S4. How do you make MinHash distributed/streaming?

min is associative and commutative, so sig(A∪B) = slotwise min(sig(A), sig(B)). Map-reduce: emit partial signatures, reduce by slot-wise min. Streaming: fold each element into the running signature in O(k).

S5. What are the main failure modes at scale?

Hot LSH buckets from boilerplate (strip it, cap bucket size), low recall (more bands, higher k), low precision (more rows, stronger verify), empty-bin bias (densify), tokenizer drift (version the pipeline), memory exhaustion (b-bit).

S6. How do you tune the LSH S-curve to a target threshold t?

Pick (b,r) with b·r=k and (1/b)^{1/r} ≈ t. Put the steep part of the curve just below the true cutoff; verify recall/precision against a labeled golden set and adjust.

S7. How do you verify a MinHash implementation?

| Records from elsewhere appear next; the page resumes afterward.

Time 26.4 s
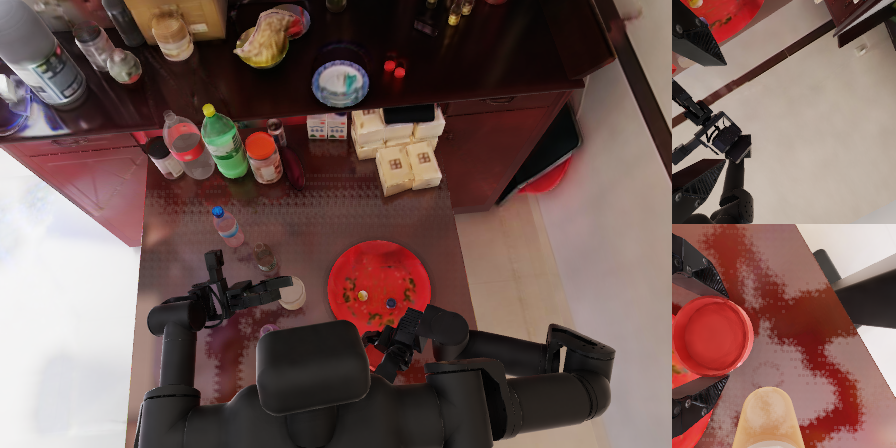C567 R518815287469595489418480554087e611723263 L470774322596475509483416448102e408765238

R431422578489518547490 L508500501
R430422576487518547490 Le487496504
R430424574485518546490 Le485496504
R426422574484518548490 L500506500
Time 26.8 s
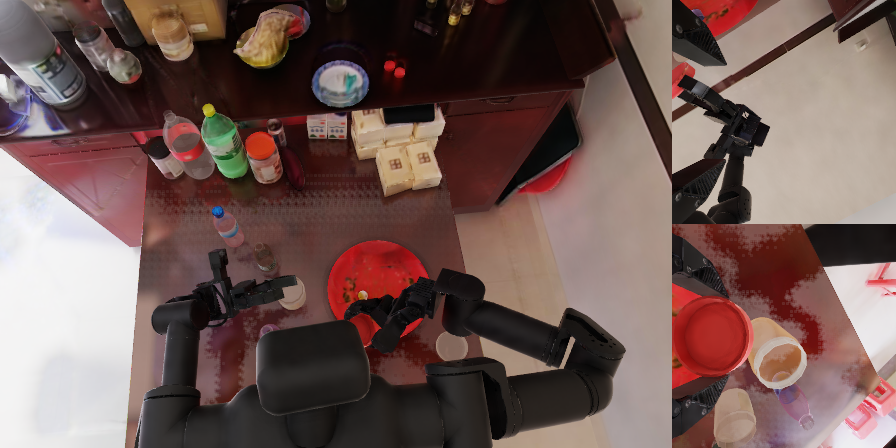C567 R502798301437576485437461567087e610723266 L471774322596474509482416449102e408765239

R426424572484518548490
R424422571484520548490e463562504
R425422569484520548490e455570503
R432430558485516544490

Cross-check estimates against exact Jaccard on small sets (mean over many trials should hit J), check unbiasedness empirically, test empty/identical/disjoint sets, and confirm variance scales as J(1−J)/k.

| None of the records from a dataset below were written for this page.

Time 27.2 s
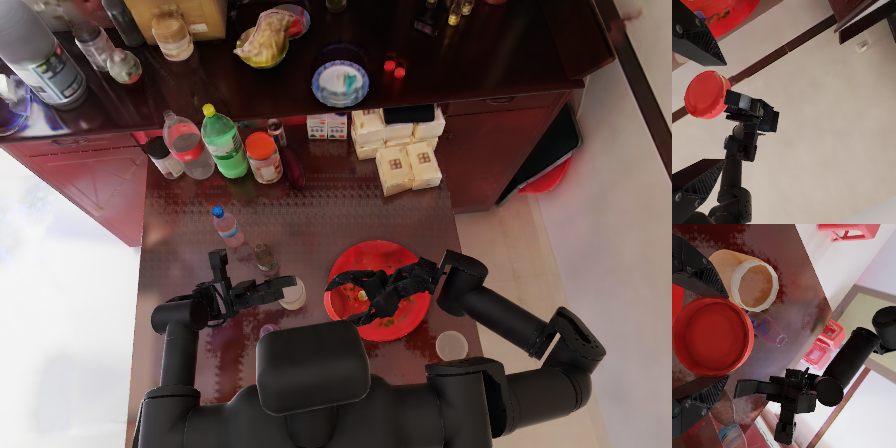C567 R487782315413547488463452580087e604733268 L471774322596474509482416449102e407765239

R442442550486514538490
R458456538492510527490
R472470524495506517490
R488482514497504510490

S8. When is bottom-k preferable to k-hash?

When the O(n·k) build cost dominates and you also want a cardinality estimate for free — bottom-k uses one hash per element and the same k smallest values give both Jaccard and distinct-count.

S9. When is MinHash the wrong tool?

When the metric isn't Jaccard (cosine → SimHash; edit distance → string algorithms), when sets are small enough for exact comparison, or when you need zero error. MinHash gives an estimate of set overlap.

S10 (analysis). Why doesn't a signature alone solve the scaling problem?

Comparing two signatures is O(k), but comparing all pairs is still O(N²·k). LSH banding is what makes candidate generation sublinear; MinHash is only the signature source.


Professional / Theory Questions (8 Q&A)

P1. State and prove Broder's collision theorem.

P[h_min(A)=h_min(B)] = J. Let e* be the minimizer of A∪B; by min-wise independence it's uniform over the union. The minima coincide iff e*∈A∩B (then it's the min of both; otherwise it's in exactly one and the other's min is strictly larger). So the probability is |A∩B|/|A∪B| = J.

P2. What is min-wise independence and why does it matter?

A hash family is min-wise independent if every element of any set S is equally likely to be the minimum. It's the exact assumption Broder's theorem needs. Exact min-wise families need Ω(|U|) bits, so we use approximate families (strong hashes), incurring bias ≤ ε.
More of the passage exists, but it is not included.